Section 6: Validate provisioning in OCI IAM & setup access
Validate that users and groups are created in OCI IAM.
- Open the target identity domain.
- Click User management and confirm that the PingOne users & groups are created.
- Open the group and confirm that the expected users are members of the group.
After the group is provisioned into OCI IAM, IAM policies can be written to grant access to any PaaS resources. For example, the below statement grants provisioned group to manage Compute instances in a particular compartment. For more details, see Getting Started with Policies.

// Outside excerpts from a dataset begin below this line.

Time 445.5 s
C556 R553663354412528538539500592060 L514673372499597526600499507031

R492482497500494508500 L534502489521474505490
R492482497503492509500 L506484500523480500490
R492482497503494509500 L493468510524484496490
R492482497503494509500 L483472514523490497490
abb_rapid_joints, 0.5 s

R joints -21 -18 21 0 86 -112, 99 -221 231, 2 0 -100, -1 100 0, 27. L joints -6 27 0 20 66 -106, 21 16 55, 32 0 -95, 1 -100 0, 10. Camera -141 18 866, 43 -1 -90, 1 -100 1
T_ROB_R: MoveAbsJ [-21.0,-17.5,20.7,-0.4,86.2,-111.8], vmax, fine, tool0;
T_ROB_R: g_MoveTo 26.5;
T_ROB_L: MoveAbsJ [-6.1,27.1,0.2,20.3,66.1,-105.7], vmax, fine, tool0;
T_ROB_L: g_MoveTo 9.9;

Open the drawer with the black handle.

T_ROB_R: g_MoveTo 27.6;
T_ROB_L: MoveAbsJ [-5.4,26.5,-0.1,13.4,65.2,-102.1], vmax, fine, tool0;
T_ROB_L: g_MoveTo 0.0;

Allow group '<identity-domain-name>'/'<group-name>' to manage instance-family in compartment <compartment-name>
Similarly, to grant Service User application role in a SaaS service like Oracle Integration Cloud, the same group can be referenced.

Conclusion
This setup is useful because it allows PingOne to remain the authoritative identity source while extending those identities into OCI IAM for access control. This reduces duplicate administration, keeps access aligned with the source directory, and provides a consistent way to manage cloud and application access from PingOne.